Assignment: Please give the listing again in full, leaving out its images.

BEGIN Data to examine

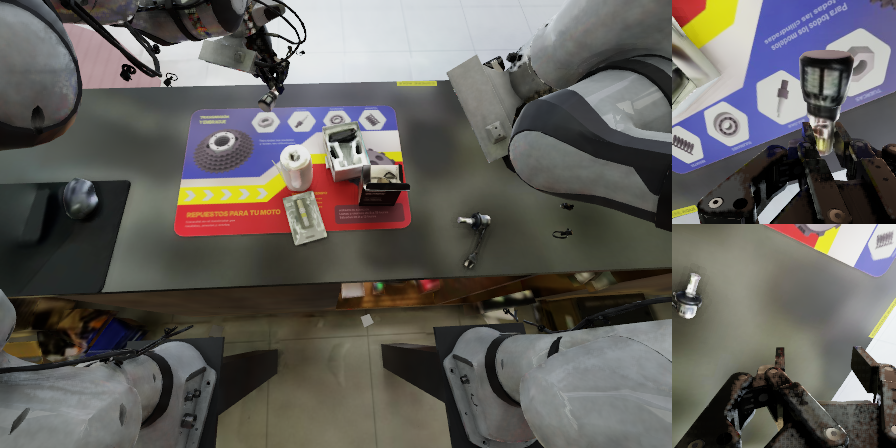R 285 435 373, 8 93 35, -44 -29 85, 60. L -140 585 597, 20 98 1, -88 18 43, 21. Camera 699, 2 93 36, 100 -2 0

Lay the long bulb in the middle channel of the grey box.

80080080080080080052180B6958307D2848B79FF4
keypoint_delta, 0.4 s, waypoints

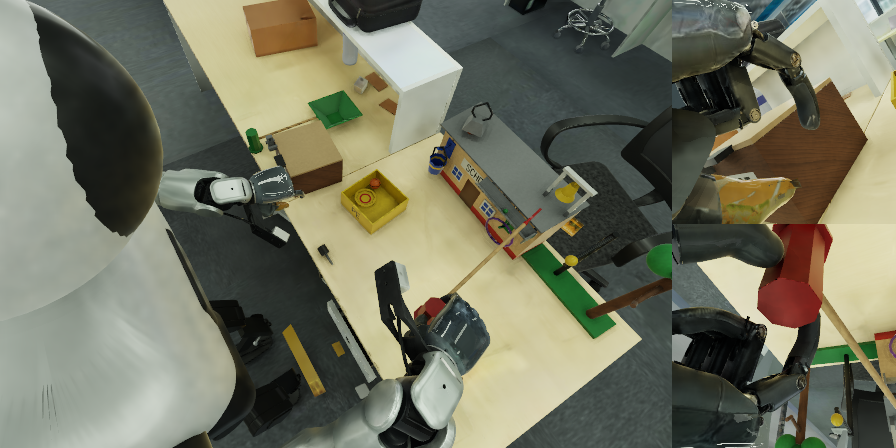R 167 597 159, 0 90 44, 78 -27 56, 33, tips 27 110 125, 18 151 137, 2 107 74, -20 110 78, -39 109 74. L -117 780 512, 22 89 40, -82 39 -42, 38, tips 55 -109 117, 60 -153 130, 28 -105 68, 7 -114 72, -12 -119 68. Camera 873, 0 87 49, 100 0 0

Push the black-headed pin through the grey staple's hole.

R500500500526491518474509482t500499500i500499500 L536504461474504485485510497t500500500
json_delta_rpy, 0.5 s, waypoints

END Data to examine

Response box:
R 285 435 373, 8 93 35, -44 -29 85, 60. L -140 585 597, 20 98 1, -88 18 43, 21. Camera 699, 2 93 36, 100 -2 0

Lay the long bulb in the middle channel of the grey box.

80080080080080080052180B6958307D2848B79FF4
keypoint_delta, 0.4 s, waypoints

R 167 597 159, 0 90 44, 78 -27 56, 33, tips 27 110 125, 18 151 137, 2 107 74, -20 110 78, -39 109 74. L -117 780 512, 22 89 40, -82 39 -42, 38, tips 55 -109 117, 60 -153 130, 28 -105 68, 7 -114 72, -12 -119 68. Camera 873, 0 87 49, 100 0 0

Push the black-headed pin through the grey staple's hole.

R500500500526491518474509482t500499500i500499500 L536504461474504485485510497t500500500
json_delta_rpy, 0.5 s, waypoints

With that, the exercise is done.